Osvaldo Golijov’s Last Round pays moving tribute to Golijov’s countryman Astor Piazzola, two sparring string quartets facing off with a bassist in the middle. The second movement’s “Muertes del Angel” closes with an elegiac fade, paying tribute to a great musician whose career was cruelly and unexpectedly ended by a stroke in 1990. We get two pieces by pianist and composer Olli Mustonen. Nonetto II is again scored for two quartets and bass, a four-movement symphony in miniature packing a huge amount into sixteen minutes. The work feels much bigger, the finale’s exultant closing bars suggesting Sibelius. Mustonen’s Apotheosis is a compact cello quartet composed in memory of Pablo Casals, the music alluding to Casals’ Catalan roots and his love of Bach. Imposing and deeply moving, it’s superbly performed.
Ainsley Hammill: Fable
Gaelic Scots singer and composer Ainsley Hammill’s Fable is a collection of folk songs and original material, six of the eleven tracks sung in Gaelic.

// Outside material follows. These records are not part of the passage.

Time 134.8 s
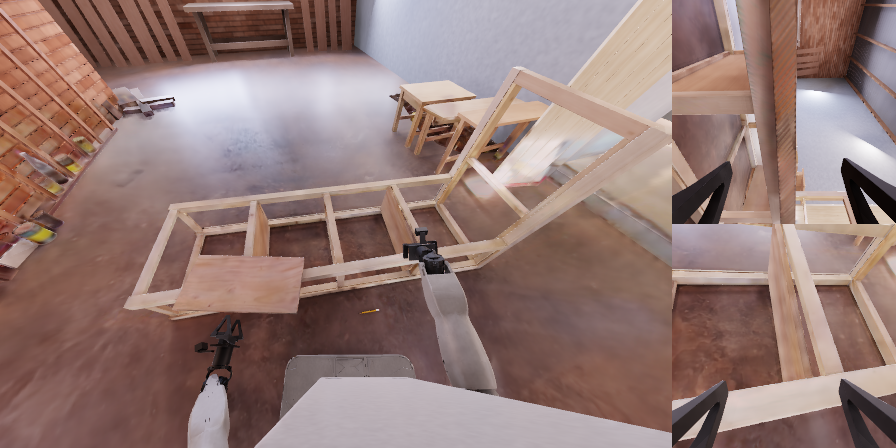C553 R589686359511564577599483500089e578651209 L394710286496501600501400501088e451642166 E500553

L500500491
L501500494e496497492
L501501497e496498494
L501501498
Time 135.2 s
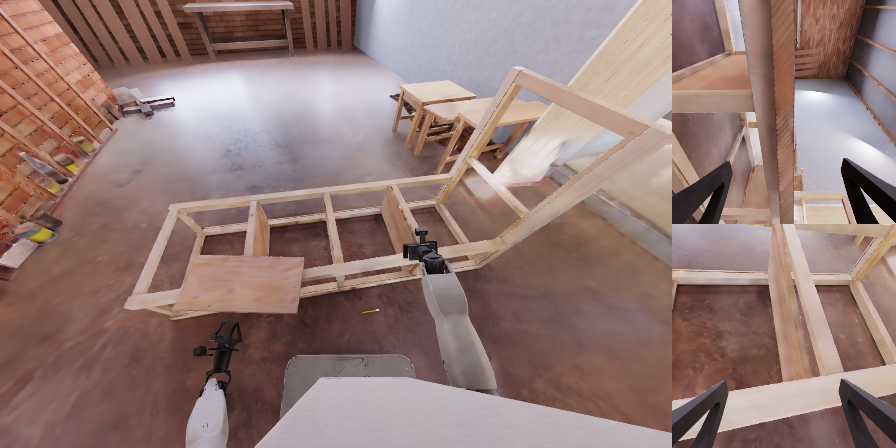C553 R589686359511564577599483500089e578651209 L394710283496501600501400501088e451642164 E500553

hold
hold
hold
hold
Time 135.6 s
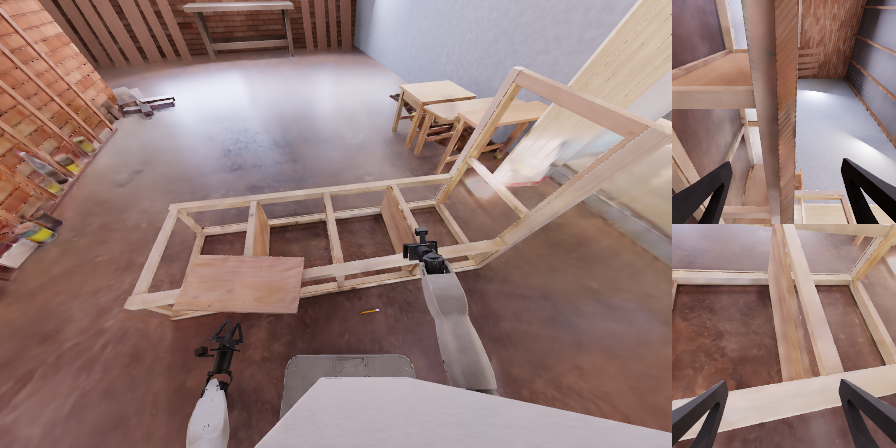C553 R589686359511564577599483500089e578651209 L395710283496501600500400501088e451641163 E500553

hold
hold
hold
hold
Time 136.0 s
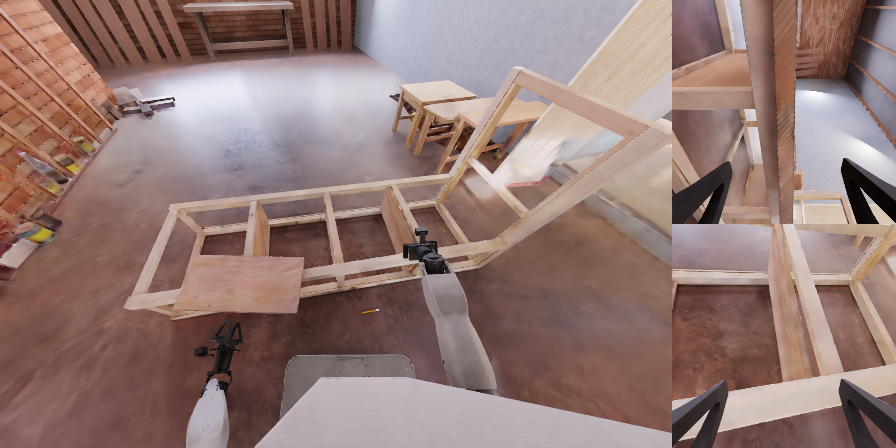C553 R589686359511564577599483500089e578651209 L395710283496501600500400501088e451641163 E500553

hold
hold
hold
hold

Comparing the two languages side by side makes the English texts seem very prosaic; who wouldn’t rather hear Hammill sing “Cidh ‘n fidheall, far an fidheall” than “Fetch the fiddle, find the fiddle”? The traditional, non-English numbers are the ones I’ve returned to most often. “Beamer Puirt” races through four sea shanties in less than five minutes, each one faster than the last, the final song an exuberant rant about substandard porridge. Hammill’s whiplash delivery is impressive but she’s also convincing in the slower numbers. Try “Cumha an Eich-Uisige”, a lament from a shape-shifting water-horse pleading for his lost love to return.

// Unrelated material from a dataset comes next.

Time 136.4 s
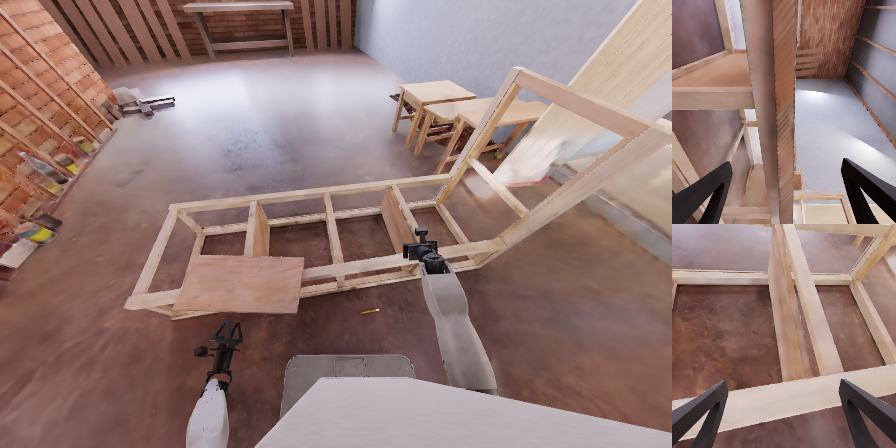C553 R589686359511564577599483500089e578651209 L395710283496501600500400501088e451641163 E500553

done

Hammill’s "Machir Bay" takes inspiration from the Islay landscape, and "The Angel's Share" compares the evaporation of whisky with finding peace in solitude ("Distil my fears up here where it's high and cold/Where nobody goes"). An idiomatic take on Burns' "What Can a Young Lassie" is an effective coda. The song arrangements are invariably idiomatic, the studio production rich and warm. My one tiny gripe is that texts and translations are in impossibly small type, and you may need a magnifying glass to read them. Recommended.